At a time when many of us are striving to take a more active stance towards racial discrimination and bias, during a pandemic that has disproportionately cost the lives of African Americans and Hispanics no less, the topic of bias in machine learning has been on my mind.

This topic gained prominence in 2015, when Google’s facial recognition software notoriously tagged two African-Americans as “gorillas”. This was the result of representation bias: the dataset on which the software was trained contained faces of many white people, but few black people.

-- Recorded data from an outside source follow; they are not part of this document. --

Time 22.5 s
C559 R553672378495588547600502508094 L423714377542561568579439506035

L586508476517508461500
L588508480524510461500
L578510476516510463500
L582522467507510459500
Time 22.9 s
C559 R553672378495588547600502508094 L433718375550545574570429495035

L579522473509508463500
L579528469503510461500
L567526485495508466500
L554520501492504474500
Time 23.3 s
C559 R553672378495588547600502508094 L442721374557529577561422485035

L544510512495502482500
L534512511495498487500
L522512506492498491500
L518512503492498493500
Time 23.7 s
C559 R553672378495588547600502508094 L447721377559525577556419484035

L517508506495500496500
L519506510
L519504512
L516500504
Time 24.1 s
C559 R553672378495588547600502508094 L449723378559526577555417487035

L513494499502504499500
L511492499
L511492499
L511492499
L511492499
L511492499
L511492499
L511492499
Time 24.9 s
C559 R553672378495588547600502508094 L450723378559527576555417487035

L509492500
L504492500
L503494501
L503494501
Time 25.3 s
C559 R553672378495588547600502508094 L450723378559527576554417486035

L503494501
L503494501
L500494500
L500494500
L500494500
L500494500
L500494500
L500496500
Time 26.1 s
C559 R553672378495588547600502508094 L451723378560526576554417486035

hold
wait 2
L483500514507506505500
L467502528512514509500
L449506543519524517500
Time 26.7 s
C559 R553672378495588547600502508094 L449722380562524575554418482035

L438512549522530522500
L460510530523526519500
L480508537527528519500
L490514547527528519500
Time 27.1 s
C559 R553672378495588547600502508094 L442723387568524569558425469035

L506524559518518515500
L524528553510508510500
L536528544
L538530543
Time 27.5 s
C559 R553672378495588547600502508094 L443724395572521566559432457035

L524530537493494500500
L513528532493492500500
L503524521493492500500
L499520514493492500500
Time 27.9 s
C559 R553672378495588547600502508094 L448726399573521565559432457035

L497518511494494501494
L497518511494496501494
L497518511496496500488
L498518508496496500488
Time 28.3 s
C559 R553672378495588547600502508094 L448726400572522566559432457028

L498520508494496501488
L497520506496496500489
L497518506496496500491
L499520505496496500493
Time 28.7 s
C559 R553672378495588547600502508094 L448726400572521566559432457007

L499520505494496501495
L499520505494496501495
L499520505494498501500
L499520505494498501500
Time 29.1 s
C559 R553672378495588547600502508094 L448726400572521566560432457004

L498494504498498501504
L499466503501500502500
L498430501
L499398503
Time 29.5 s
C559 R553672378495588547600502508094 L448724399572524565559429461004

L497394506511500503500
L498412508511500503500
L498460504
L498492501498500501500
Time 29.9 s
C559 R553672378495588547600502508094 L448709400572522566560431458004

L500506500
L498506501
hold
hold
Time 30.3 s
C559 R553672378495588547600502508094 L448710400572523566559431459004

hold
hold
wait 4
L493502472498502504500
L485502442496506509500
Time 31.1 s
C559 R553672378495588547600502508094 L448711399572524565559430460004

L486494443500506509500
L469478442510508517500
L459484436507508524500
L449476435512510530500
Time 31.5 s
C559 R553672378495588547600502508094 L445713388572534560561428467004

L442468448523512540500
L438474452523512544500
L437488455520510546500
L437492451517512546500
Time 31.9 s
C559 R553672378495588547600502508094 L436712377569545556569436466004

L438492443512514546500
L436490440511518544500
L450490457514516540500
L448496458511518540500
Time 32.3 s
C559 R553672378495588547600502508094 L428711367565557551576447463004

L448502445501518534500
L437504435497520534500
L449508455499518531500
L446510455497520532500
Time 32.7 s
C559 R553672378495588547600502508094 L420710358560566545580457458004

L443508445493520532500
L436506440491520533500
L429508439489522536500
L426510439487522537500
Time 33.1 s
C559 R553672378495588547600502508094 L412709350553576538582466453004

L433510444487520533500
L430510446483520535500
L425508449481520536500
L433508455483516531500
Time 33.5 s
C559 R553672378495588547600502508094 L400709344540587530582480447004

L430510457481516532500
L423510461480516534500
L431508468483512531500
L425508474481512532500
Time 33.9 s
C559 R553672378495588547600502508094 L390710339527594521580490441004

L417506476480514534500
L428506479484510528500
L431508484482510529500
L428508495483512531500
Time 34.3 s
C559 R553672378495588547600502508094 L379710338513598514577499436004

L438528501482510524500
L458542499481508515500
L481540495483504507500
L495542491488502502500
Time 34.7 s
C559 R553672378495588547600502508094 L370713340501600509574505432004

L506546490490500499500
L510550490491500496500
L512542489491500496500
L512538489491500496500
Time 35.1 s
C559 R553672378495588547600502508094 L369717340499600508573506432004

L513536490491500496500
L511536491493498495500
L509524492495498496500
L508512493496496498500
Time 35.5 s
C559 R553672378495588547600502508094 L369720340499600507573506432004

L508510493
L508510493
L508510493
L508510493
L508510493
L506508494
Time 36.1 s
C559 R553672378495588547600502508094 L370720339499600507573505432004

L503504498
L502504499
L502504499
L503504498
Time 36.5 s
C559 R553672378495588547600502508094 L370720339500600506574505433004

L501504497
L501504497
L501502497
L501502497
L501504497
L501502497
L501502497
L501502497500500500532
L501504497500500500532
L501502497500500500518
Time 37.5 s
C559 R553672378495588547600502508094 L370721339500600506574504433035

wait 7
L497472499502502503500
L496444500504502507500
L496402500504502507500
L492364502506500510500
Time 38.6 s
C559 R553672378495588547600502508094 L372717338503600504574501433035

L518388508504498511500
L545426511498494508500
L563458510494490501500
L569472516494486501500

Bias is also a significant concern in machine learning algorithms used in healthcare. For example, it was recently discovered that a widely-used risk stratification algorithm systematically assigns lower risk scores to African Americans. Risk scores are then used to target patients for high-risk care management programs, which provide additional care coordination resources, including greater attention from trained providers. The end result is racial discrimination in referrals to high quality (and costly) care management programs.

Of course, this was not intentional. There wasn’t any rule specifically assigning lower risk scores to African Americans. In fact, standard practice is to explicitly exclude race from models to prevent bias. 

Instead, the algorithm was using annual healthcare costs as a proxy for risk. This may seem reasonable, but it turns out that due to unequal access to care, healthcare costs for a black person are on average $1800 less than for a white person with similar disease burden. The study identifies several reasons for this disparity, some correlated with socioeconomic factors such as competing demands from jobs or child care and others documenting direct effects of race, e.g. physicians’ differential perceptions of Black patients’ pain tolerance. So even though the model doesn’t use race explicitly, bias in historical treatment patterns can perpetuate and even increase future bias. 

Fortunately, in many cases this problem can be reduced substantially by ensuring that the predictors are not associated with race in a biased way. For example, in the risk model above, adding a measure of disease burden as a second proxy for risk led to an 84% reduction in bias.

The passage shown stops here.